You need the beef to get the beefy flavor, but if you want to use a little less meat with a lot more vegetables, you can up the flavor quotient by using buffalo instead if beef. To me, buffalo tastes just like beef, but with more flavor.
Stew can be cooked a number of different ways - in a slow cooker, in a Dutch oven (or other heavy pot) on the stovetop, or in that same Dutch oven in your oven. There are advantages and disadvantages for each method. For example, when you're cooking on the stovetop, you need to do a little more stirring because the heat is just from the bottom.

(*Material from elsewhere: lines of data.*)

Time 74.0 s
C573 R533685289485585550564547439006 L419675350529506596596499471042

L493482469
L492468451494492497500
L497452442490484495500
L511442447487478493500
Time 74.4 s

A crockpot is convenient since it doesn't need any attention. It also retains more moisture. That can be a good thing or a bad thing - you'll end up with more gravy, but it will be thinner. Cooking in the oven or on the stovetop will result in a thicker, richer gravy, but less of it. And you might need to add just a bit of liquid at the end of cooking, if it cooks down too much.

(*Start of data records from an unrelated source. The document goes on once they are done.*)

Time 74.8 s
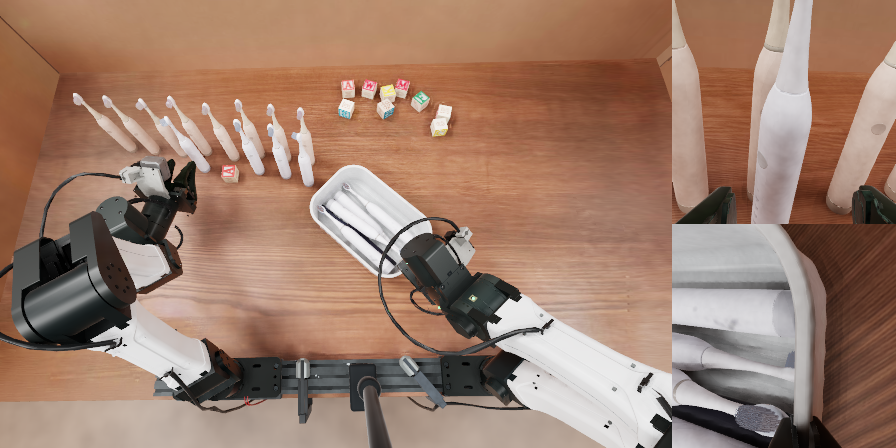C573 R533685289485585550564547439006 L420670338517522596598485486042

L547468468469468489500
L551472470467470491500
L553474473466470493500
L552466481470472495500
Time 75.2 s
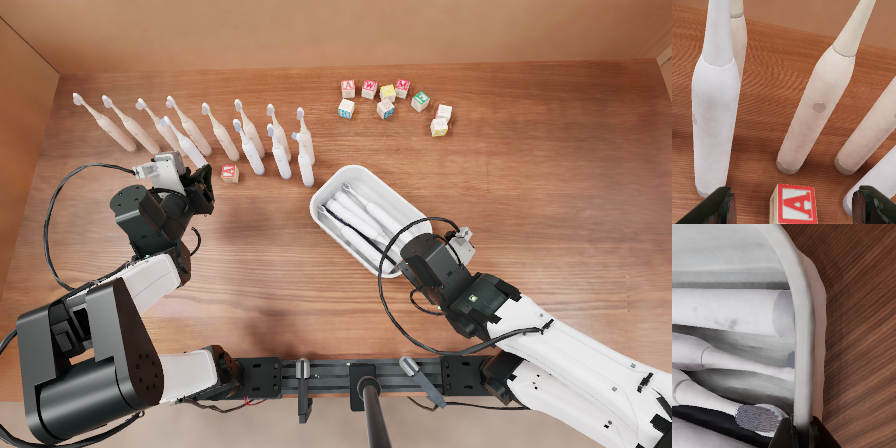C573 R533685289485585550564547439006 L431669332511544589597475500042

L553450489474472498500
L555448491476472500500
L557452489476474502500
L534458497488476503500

Cooking the stew in the Dutch oven in the oven means you don't need to do much stirring at all, so it's nearly as convenient as the crockpot.

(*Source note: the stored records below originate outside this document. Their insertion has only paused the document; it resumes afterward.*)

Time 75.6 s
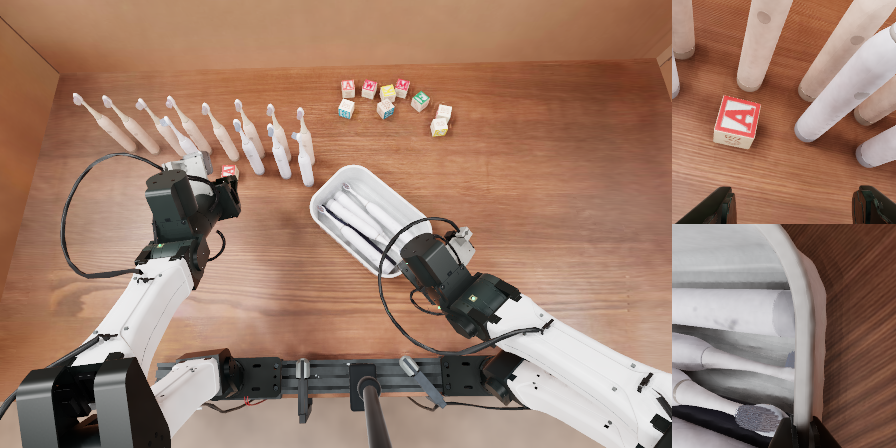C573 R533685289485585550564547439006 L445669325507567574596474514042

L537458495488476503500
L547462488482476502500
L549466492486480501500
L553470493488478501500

The great thing about stew is that you can vary the ingredients to suit your taste - and what you have on hand. If you like more carrots, add more. If you don't have celery, leave it out. I used a large onion cut in wedges, but you could use smaller onions cut in half, or even smaller ones left whole.
Flour, for dusting
1 tablespoon olive oil
4-6 carrots, peeled and cut into 1-inch pieces
4 ribs celery, trimmed and cut into 1-inch pieces
2 potatoes, peeled and cubed
2 hands full fresh green beans, trimmed and cut into 1-inch pieces
1 large onion, cut into wedges through the root end so it hold together
1 14.5 ounce can of diced tomatoes
1/2 can (from the tomatoes) red wine
1/2 can water
1 teaspoon dried thyme
Pinch of red pepper flakes (optional)
Salt and pepper, to taste
Preheat the oven to 325 degrees.
Dust the meat with flour. Heat a Dutch oven on medium heat. Add the oil. Add the meat and cook until browned on all sides.
Add the carrots, celery, potatoes, and green beans and cook, stirring as needed for another minute or two. Add the onion, tomatoes, wine, water, thyme, and pepper flakes, if using. Add a few grinds of pepper and a teaspoon of salt. Stir gently to combine.
Cover the dutch oven and place it in the preheated oven. Cook until the meat and vegetables are very tender, 2 1/2 - 3 hours. Check it towards the end of cooking to make sure there is enough liquid, and add water, as needed. Taste for seasoning and add more salt and pepper, if desired, then continue cooking until it is completely cooked.
Serve hot, Or, if you prefer, let the stew cool to room temperature, then refrigerate. The texture of stewed meat improves after chilling and reheating.